Egypt recently lost the lawyer, politician, and some-time political prisoner Talaat al-Sadat, who was the nephew of Egypt’s former president Anwar al-Sadat.
WATANI International
25 November 2011
Egypt recently lost the lawyer, politician, and some-time political prisoner Talaat al-Sadat, who was the nephew of Egypt’s former president Anwar al-Sadat.
Sadat was born in 1946 in the village of Tala in Menoufiya in the Nile Delta. He earned a law degree in 1985, and advanced in his career to become a lawyer with the Court of Cassation. He was also a legal consultant for several local and international companies.

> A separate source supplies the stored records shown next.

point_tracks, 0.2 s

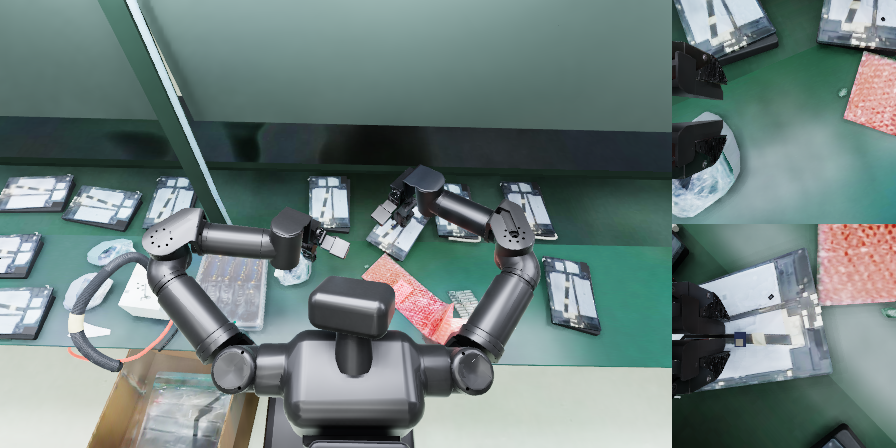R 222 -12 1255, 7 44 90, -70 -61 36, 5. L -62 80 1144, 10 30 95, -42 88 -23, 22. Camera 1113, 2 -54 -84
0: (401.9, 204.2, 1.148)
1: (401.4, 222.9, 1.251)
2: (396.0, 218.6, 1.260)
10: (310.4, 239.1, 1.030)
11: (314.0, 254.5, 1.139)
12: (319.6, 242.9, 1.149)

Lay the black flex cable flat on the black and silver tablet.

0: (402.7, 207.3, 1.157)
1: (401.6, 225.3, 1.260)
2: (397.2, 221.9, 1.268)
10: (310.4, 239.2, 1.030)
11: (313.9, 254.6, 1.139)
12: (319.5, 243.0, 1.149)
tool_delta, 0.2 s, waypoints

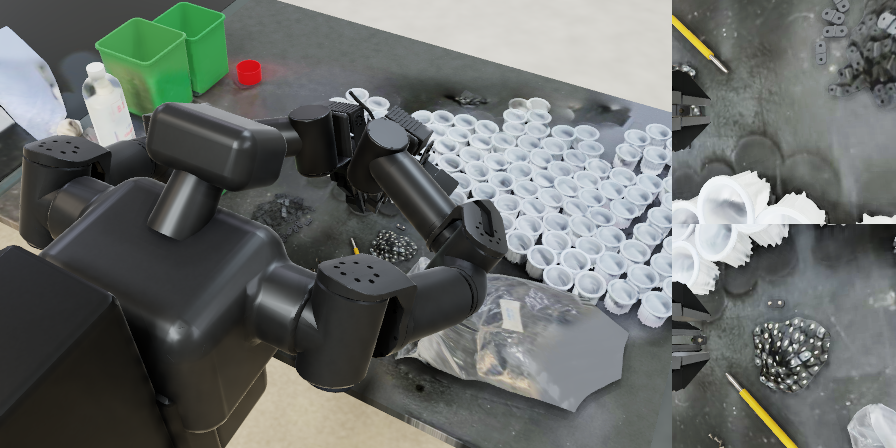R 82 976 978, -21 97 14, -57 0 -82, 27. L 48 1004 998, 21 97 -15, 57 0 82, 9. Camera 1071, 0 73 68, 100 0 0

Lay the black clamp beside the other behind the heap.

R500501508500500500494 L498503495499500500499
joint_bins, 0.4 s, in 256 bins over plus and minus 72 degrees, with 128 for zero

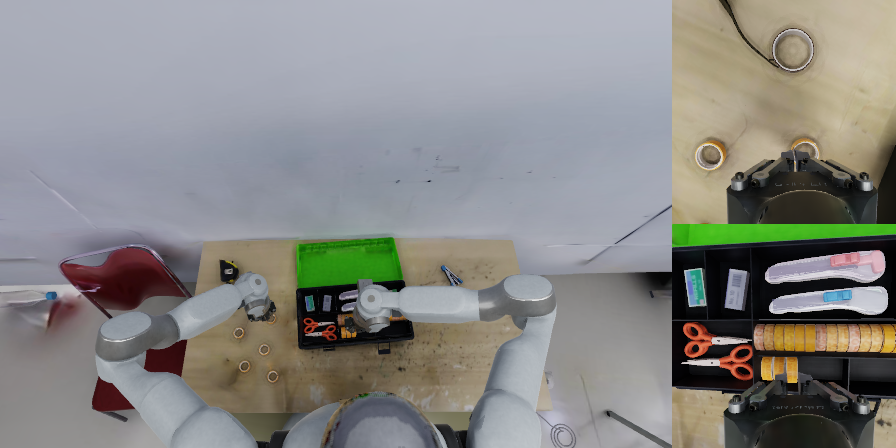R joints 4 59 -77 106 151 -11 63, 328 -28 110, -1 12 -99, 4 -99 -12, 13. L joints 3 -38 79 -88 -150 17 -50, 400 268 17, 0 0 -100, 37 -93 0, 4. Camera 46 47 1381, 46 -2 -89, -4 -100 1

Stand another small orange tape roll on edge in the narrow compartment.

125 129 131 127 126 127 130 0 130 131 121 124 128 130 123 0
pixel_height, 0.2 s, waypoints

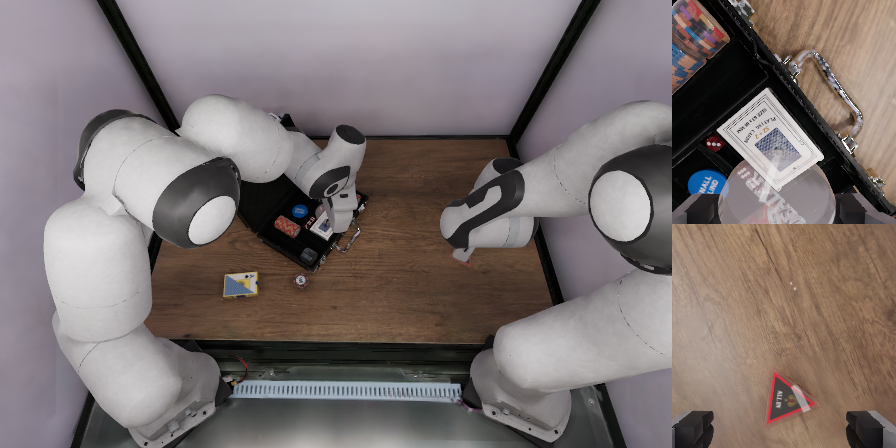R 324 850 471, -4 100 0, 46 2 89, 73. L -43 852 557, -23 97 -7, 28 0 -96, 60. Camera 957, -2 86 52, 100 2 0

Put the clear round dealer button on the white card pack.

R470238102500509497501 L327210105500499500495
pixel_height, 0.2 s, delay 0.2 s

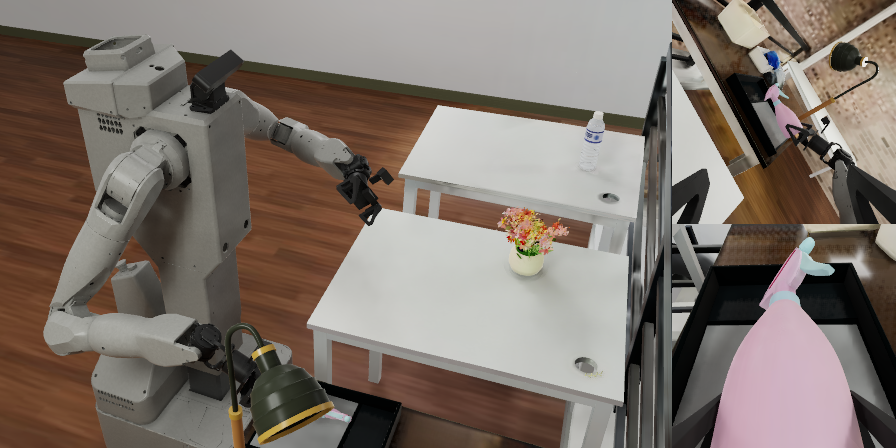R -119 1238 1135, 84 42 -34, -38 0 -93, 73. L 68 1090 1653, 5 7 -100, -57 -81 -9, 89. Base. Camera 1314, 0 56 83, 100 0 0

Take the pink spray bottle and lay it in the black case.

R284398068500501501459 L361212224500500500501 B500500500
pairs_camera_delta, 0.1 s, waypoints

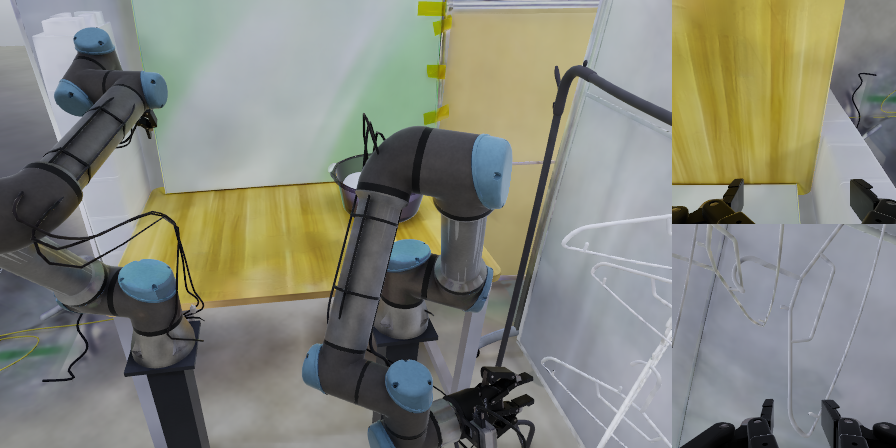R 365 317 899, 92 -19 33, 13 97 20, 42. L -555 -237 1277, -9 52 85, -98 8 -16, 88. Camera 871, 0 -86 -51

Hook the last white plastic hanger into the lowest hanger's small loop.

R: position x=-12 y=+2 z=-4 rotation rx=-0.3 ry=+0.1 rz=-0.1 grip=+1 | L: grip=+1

Defender of difficult cases
As a lawyer, Sadat gained a reputation for not shying away from ‘difficult’ cases. Among the famous cases he undertook was to defend the 27-year-old Mohamed Abdel-Latif, a poor man who had been accused of brutally slaughtering 10 persons in a village in Beni Mazar in Minya, Upper Egypt in December 2005. The crime rocked Egypt, and was inexplicable since the 10 persons were killed at the same time in different houses in a row, for no fathomable reason. Unsubstantiated rumours were circulated that the killings had to do with the curse of the Pharoahs, and were linked to the theft and smuggling of Pharaonic antiquities, or the desecration of ancient Egyptian sites. The police, under pressure from the public to find the murderer, caught Abdel-Latif and prosecuted him, but Sadat, who volunteered to defend him, succeeded in securing a non-guilty verdict for him. To date, however, the crime remains shrouded in mystery and no culprit was caught.
Abrasive opponent
Sadat was famous for his aggressive, bristly opposition of the pre-25-January-Revolution regime.
In 2006, marking the 25th anniversary of his uncle’s death, Sadat accused unnamed generals in the Egyptian military of masterminding the assassination plot. He was arrested on 4 October 2006 and, on 31 October, sentenced Sadat to one year in prison for defaming the Egyptian armed forces. At the time, his arrest and conviction were criticised by Egyptian human rights groups and the United States State Department.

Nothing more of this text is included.